A GUI program already has at least one thread, an event-handling
thread, which detects actions taken by the user and calls appropriate subroutines
in the program to handle each event. An animation, however, is not driven by user actions.
It is something that happens by itself, as an independent process. In Java, the most
natural way to accomplish this is to create a separate thread to run the animation.
Before the introduction of the Swing GUI, a Java programmer would have to deal with
this thread directly. This made animation much more complicated than it should
have been. The good news in Swing is that it is no longer necessary to program
directly with threads in order to do simple animations. The neat idea in Swing
is to integrate animation with event-handling, so that you can program animations
using the same techniques that are used for the rest of the program.
In Swing, an animation can be programmed using an object belonging to the
class javax.swing.Timer. A Timer object can generate a sequence
of events on its own, without any action on the part of the user. To program
an animation, all your program has to do is create a Timer and
respond to each event from the timer by displaying another frame in the animation.
Behind the scenes, the Timer runs a separate thread which is responsible for
generating the events, but you never need to deal with the thread directly.
The events generated by a Timer are of type ActionEvent.
The constructor for a Timer specifies two things: The amount of time
between events and an ActionListener that will be notified
of each event:
Timer(int delayTime, ActionListener listener)

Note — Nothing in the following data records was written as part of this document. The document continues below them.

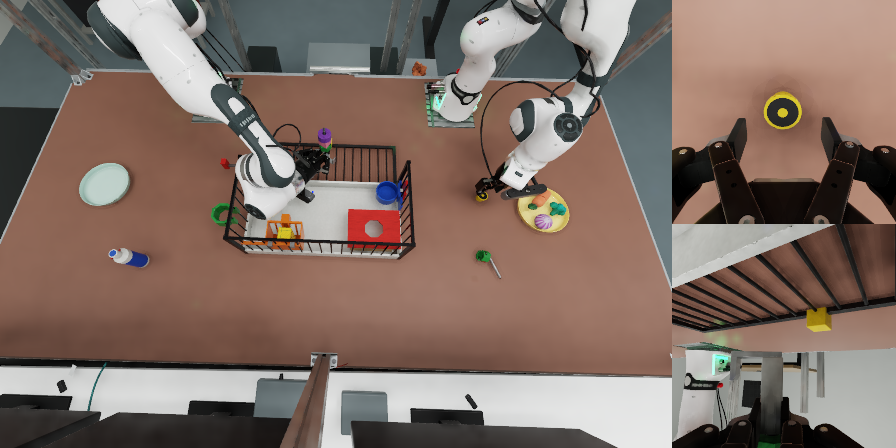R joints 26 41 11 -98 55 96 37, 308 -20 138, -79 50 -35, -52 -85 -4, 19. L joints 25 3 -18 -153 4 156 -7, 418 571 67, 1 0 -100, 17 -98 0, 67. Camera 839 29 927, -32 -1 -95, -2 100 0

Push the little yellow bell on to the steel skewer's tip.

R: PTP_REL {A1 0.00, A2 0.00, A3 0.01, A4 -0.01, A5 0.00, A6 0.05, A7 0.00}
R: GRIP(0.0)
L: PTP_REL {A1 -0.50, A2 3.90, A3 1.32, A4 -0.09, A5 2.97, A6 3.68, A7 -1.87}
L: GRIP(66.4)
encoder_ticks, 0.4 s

The listener should be programmed to respond to events from
the Timer in its actionPerformed() method.
The delay time between events is specified in milliseconds (where
one second equals 1000 milliseconds). The actual delay time between
two events can be longer than the requested delay time, depending on
how long it takes to process the events and how busy the computer is
with other things. In a typical animation, somewhere between ten and
thirty frames should be displayed every second. These rates correspond
to delay times between 100 and 33.
A Timer does not start running automatically when it is
created. To make it run, you must call its start() method.
A timer also has a stop() method, which you can call to
make it stop generating events. If you have stopped a timer and
want to start it up again, you can call its restart() method.
(The start() method should be called only once.) None of
these methods have parameters.
Let's look at an example. In the following applet, you can start
an animation running by clicking the "Start" button. When you do this,
the text on the button changes to "Stop", and you can stop the animation
by clicking the button again. This is yet another applet that says
"Hello World." The animation simply cycles the color
of the message through all possible hues:
Here is part of the source code for this applet, omitting the
definition of the nested class that defines the drawing surface:
public class HelloWorldSpectrum extends JApplet {
Display display; // A JPanel belonging to a nested "Display"
// class; used for displaying "Hello World."
// It defines a method "setColor(Color)" for
// setting the color of the displayed message.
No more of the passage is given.